Here's how I understand it -- the following is as much for me as it is
anyone else, and please please correct me if I'm wrong:

Both kinds of interpolation add partials via aliasing -- you can think
of it as a kind of resampling rather than interpolation per se:

By the Shannon-Nyquist theorem, you can regain a continuous signal
from a sampled signal EXACTLY by convolving the sampled signal with a
normalized sinc function:

http://en.wikipedia.org/wiki/Nyquist%E2%80%93Shannon_sampling_theorem#Reconstruction

provided that the original continuous signal was bandlimited and that
the sample rate was higher than twice the highest frequency in the
original (and to within distortions introduced by quantization).  This
is to say that if you centered a sinc function over every sample and
scaled it to that sample (i.e. multiplied the entire function by the
sample constant), and added all of those functions up from negative
infinity in time to positive infinity in time, you'd have the original
continuous signal that was sampled.  Another way of thinking of this
is that the you've perfectly filtered out all of the aliased images
above and below positve and negative nyquist -- convolving with such a
sinc function is the same as implementing a perfect brickwall filter
whose cutoffs are right at the nyquist.  You're then free to sample
this continuous signal at a higher sample rate -- this is exactly the
same as implementing a perfect interpolator for upsampling;
interpolation does all of this in one step (for downsampling you have
to do some extra filtering to get rid of partials above the new target
Nyquist).

Unfortunately, the sinc function extends forever in both directions,
so you have to approximate it, and libraries like libsamplerate do.
However, you can think of each of these interpolators as impulse
responses with convolution as well.  Imagine that you had a bunch of
samples that you were going to interpolate over, with the following
condition -- one of the samples was max amp (an impulse), and all were
zero.  The impulse response of an interpolator is the continuous
domain result of running that interpolator on the impulse in the
discrete domain -- you can easily visualize it in Pd by running the
attached patch.

The impulse response of an interpolator usually approximates something
that looks like part of a sinc function.  But since none of them are
sinc functions, they all filter out the aliased images less than
perfectly.  This means that if you made a continuous signal using
these interpolators, it would leave a little of the aliased copies of
the digital signal's frequency domain -- these would be generally
pretty high, but still present.  Now, if you resample this (up or
down), those high frequencies will necessarily be higher than the new
Nyquist (since they run to infinity), so they can foldover and cause
audible "wrong" partials.  Each also has a non-flat frequency response
in the band under the original Nyquist as well.  If you're reading
over the table periodically, the error will also be periodic and so
will exist as harmonics of the fundamental.

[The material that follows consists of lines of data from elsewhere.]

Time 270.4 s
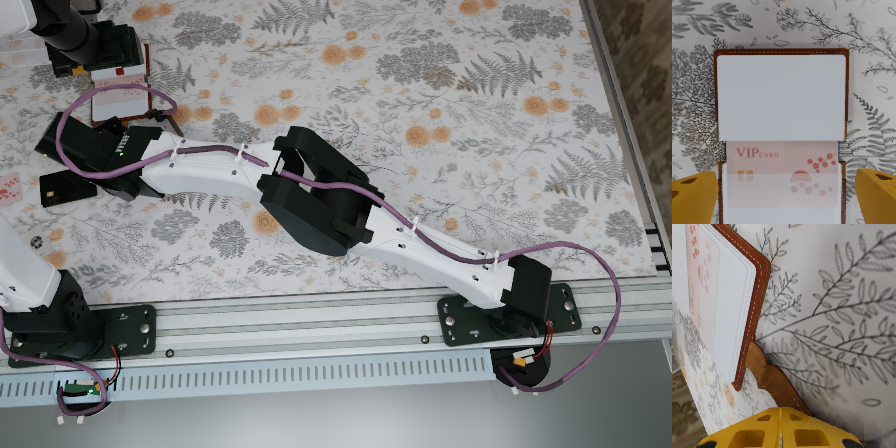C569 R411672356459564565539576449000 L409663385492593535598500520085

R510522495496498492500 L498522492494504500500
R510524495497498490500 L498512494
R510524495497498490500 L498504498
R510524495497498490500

One really good way to think, then, is in terms of the continuous
frequency response of the interpolator.  In that long, long discussion
a couple years ago, Chuck Henry made the following post where he
showed the impulse response of [tabread4~] vs. the [tabread4c~]

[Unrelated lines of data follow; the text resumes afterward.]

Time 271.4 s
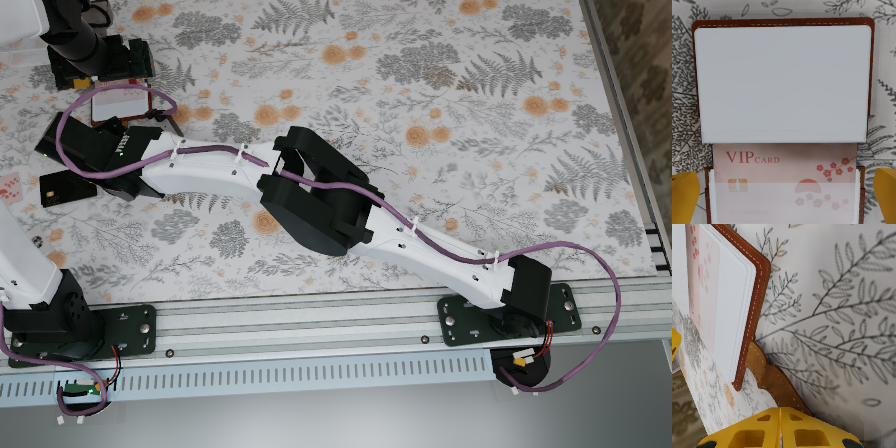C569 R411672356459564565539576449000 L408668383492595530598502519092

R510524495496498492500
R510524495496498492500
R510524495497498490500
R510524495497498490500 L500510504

http://lists.puredata.info/pipermail/pd-list/2008-06/063408.html

(look at the graph)


We came up with lots of 4-point schemes -- you can come up with a
7th-degree polynomial that matches all four points, both first
derivatives and both second derivatives -- each has a different
frequency response.  I think we even tried out a cosine-segment
interpolator that was derived from zero-padding the frequency domain
of the fft of the four points.



>
> I haven't studied those things in school, so please forgive, if I am
> asking things with completely wrong assumptions. I am just trying to
> understand why [tabread4~] is good for what it is.


I haven't studied them in school either which is why I worry about the
above explanation.  I think [tabread4~] is good for what it is for a
couple of reasons, neither of them particularly compelling:

1)  It's better than linear interpolation, and has wide use in other
computer-music applications like csound -- people are very used to how
it behaves.

2)  It's similar to the alternative being discussed, but with a
different sound; not necessarily "worse" for all sounds.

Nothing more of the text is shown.